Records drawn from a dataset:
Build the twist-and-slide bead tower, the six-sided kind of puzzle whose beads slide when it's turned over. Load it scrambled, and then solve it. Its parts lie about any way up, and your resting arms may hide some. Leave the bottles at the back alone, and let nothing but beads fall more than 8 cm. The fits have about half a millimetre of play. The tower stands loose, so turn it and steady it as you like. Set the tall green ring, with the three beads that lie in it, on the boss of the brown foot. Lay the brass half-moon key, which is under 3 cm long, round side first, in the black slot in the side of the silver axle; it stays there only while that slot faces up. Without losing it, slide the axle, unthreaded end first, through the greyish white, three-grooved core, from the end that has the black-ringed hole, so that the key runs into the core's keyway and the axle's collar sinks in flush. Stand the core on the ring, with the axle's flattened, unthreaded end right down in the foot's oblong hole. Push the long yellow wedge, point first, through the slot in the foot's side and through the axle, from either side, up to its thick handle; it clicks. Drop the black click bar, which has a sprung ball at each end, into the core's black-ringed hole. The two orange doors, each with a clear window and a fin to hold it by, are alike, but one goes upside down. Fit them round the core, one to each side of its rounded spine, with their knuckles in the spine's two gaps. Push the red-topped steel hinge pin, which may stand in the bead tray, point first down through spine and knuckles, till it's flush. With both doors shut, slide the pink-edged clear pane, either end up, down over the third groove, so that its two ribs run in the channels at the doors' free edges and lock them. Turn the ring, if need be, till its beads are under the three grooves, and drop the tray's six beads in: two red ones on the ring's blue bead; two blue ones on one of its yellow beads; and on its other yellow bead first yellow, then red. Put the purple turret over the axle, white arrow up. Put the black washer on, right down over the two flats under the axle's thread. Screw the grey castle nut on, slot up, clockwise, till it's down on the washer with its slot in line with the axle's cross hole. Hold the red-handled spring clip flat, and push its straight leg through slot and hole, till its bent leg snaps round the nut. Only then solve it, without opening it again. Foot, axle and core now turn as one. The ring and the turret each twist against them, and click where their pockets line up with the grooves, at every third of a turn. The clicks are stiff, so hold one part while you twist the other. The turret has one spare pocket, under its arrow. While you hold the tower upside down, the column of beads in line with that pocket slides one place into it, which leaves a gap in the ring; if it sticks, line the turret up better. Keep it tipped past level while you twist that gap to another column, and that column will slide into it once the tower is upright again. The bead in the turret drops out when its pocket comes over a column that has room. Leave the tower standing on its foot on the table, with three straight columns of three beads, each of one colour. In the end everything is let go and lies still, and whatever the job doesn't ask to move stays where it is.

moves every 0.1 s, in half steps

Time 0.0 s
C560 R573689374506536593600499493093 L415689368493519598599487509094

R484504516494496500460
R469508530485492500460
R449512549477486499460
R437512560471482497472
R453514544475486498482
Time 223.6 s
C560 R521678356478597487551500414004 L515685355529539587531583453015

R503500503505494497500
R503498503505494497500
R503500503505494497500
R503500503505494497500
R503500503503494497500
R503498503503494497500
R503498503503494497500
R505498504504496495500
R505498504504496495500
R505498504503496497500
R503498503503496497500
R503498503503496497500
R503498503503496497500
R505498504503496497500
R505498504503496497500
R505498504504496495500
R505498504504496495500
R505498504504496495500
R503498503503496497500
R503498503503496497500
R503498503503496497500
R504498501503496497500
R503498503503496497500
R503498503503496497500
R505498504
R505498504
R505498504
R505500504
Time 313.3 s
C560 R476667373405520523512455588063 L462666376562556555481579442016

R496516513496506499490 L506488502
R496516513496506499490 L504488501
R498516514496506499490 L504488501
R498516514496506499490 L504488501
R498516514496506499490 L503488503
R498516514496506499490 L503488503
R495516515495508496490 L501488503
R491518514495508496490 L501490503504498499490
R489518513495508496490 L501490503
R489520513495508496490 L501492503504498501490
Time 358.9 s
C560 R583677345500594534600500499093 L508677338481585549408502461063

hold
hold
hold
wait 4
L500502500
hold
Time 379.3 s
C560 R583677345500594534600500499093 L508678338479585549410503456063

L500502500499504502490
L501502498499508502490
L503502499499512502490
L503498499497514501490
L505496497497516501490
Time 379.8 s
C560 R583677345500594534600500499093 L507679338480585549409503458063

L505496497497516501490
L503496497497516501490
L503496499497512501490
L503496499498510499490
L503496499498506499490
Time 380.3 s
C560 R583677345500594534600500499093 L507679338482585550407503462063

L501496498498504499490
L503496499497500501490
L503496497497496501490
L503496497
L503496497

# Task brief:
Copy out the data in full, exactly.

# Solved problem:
Build the twist-and-slide bead tower, the six-sided kind of puzzle whose beads slide when it's turned over. Load it scrambled, and then solve it. Its parts lie about any way up, and your resting arms may hide some. Leave the bottles at the back alone, and let nothing but beads fall more than 8 cm. The fits have about half a millimetre of play. The tower stands loose, so turn it and steady it as you like. Set the tall green ring, with the three beads that lie in it, on the boss of the brown foot. Lay the brass half-moon key, which is under 3 cm long, round side first, in the black slot in the side of the silver axle; it stays there only while that slot faces up. Without losing it, slide the axle, unthreaded end first, through the greyish white, three-grooved core, from the end that has the black-ringed hole, so that the key runs into the core's keyway and the axle's collar sinks in flush. Stand the core on the ring, with the axle's flattened, unthreaded end right down in the foot's oblong hole. Push the long yellow wedge, point first, through the slot in the foot's side and through the axle, from either side, up to its thick handle; it clicks. Drop the black click bar, which has a sprung ball at each end, into the core's black-ringed hole. The two orange doors, each with a clear window and a fin to hold it by, are alike, but one goes upside down. Fit them round the core, one to each side of its rounded spine, with their knuckles in the spine's two gaps. Push the red-topped steel hinge pin, which may stand in the bead tray, point first down through spine and knuckles, till it's flush. With both doors shut, slide the pink-edged clear pane, either end up, down over the third groove, so that its two ribs run in the channels at the doors' free edges and lock them. Turn the ring, if need be, till its beads are under the three grooves, and drop the tray's six beads in: two red ones on the ring's blue bead; two blue ones on one of its yellow beads; and on its other yellow bead first yellow, then red. Put the purple turret over the axle, white arrow up. Put the black washer on, right down over the two flats under the axle's thread. Screw the grey castle nut on, slot up, clockwise, till it's down on the washer with its slot in line with the axle's cross hole. Hold the red-handled spring clip flat, and push its straight leg through slot and hole, till its bent leg snaps round the nut. Only then solve it, without opening it again. Foot, axle and core now turn as one. The ring and the turret each twist against them, and click where their pockets line up with the grooves, at every third of a turn. The clicks are stiff, so hold one part while you twist the other. The turret has one spare pocket, under its arrow. While you hold the tower upside down, the column of beads in line with that pocket slides one place into it, which leaves a gap in the ring; if it sticks, line the turret up better. Keep it tipped past level while you twist that gap to another column, and that column will slide into it once the tower is upright again. The bead in the turret drops out when its pocket comes over a column that has room. Leave the tower standing on its foot on the table, with three straight columns of three beads, each of one colour. In the end everything is let go and lies still, and whatever the job doesn't ask to move stays where it is.

moves every 0.1 s, in half steps

Time 0.0 s
C560 R573689374506536593600499493093 L415689368493519598599487509094

R484504516494496500460
R469508530485492500460
R449512549477486499460
R437512560471482497472
R453514544475486498482
Time 223.6 s
C560 R521678356478597487551500414004 L515685355529539587531583453015

R503500503505494497500
R503498503505494497500
R503500503505494497500
R503500503505494497500
R503500503503494497500
R503498503503494497500
R503498503503494497500
R505498504504496495500
R505498504504496495500
R505498504503496497500
R503498503503496497500
R503498503503496497500
R503498503503496497500
R505498504503496497500
R505498504503496497500
R505498504504496495500
R505498504504496495500
R505498504504496495500
R503498503503496497500
R503498503503496497500
R503498503503496497500
R504498501503496497500
R503498503503496497500
R503498503503496497500
R505498504
R505498504
R505498504
R505500504
Time 313.3 s
C560 R476667373405520523512455588063 L462666376562556555481579442016

R496516513496506499490 L506488502
R496516513496506499490 L504488501
R498516514496506499490 L504488501
R498516514496506499490 L504488501
R498516514496506499490 L503488503
R498516514496506499490 L503488503
R495516515495508496490 L501488503
R491518514495508496490 L501490503504498499490
R489518513495508496490 L501490503
R489520513495508496490 L501492503504498501490
Time 358.9 s
C560 R583677345500594534600500499093 L508677338481585549408502461063

hold
hold
hold
wait 4
L500502500
hold
Time 379.3 s
C560 R583677345500594534600500499093 L508678338479585549410503456063

L500502500499504502490
L501502498499508502490
L503502499499512502490
L503498499497514501490
L505496497497516501490
Time 379.8 s
C560 R583677345500594534600500499093 L507679338480585549409503458063

L505496497497516501490
L503496497497516501490
L503496499497512501490
L503496499498510499490
L503496499498506499490
Time 380.3 s
C560 R583677345500594534600500499093 L507679338482585550407503462063

L501496498498504499490
L503496499497500501490
L503496497497496501490
L503496497
L503496497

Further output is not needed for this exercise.